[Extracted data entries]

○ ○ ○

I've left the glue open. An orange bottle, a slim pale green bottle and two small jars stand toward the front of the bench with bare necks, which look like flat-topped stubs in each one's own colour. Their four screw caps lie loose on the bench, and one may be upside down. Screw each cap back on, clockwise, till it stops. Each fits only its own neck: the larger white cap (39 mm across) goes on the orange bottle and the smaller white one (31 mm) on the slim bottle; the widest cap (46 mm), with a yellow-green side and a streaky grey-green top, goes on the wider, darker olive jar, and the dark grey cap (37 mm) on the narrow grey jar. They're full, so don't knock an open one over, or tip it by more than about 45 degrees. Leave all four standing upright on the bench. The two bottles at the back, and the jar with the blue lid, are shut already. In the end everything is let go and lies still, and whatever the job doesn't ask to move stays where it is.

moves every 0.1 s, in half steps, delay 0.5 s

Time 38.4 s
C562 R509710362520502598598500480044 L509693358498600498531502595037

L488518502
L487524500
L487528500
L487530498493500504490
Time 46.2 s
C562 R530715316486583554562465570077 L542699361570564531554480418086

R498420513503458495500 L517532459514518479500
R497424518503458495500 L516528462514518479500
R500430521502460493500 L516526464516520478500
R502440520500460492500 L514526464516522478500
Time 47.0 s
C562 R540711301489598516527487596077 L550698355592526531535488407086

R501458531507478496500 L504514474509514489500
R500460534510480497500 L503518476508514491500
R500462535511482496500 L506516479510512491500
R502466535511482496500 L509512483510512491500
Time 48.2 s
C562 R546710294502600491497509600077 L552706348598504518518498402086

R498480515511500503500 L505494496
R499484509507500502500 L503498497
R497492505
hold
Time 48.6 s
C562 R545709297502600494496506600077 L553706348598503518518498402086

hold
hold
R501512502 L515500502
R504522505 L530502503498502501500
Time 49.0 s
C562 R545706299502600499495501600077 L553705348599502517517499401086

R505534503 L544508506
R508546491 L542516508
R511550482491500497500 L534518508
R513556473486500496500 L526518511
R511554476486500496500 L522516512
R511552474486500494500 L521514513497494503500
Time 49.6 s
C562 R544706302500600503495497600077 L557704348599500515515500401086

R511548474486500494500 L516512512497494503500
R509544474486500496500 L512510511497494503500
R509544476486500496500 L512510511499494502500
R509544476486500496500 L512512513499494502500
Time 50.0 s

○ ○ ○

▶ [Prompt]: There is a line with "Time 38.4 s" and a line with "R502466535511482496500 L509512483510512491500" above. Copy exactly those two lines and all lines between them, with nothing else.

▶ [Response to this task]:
Time 38.4 s
C562 R509710362520502598598500480044 L509693358498600498531502595037

L488518502
L487524500
L487528500
L487530498493500504490
Time 46.2 s
C562 R530715316486583554562465570077 L542699361570564531554480418086

R498420513503458495500 L517532459514518479500
R497424518503458495500 L516528462514518479500
R500430521502460493500 L516526464516520478500
R502440520500460492500 L514526464516522478500
Time 47.0 s
C562 R540711301489598516527487596077 L550698355592526531535488407086

R501458531507478496500 L504514474509514489500
R500460534510480497500 L503518476508514491500
R500462535511482496500 L506516479510512491500
R502466535511482496500 L509512483510512491500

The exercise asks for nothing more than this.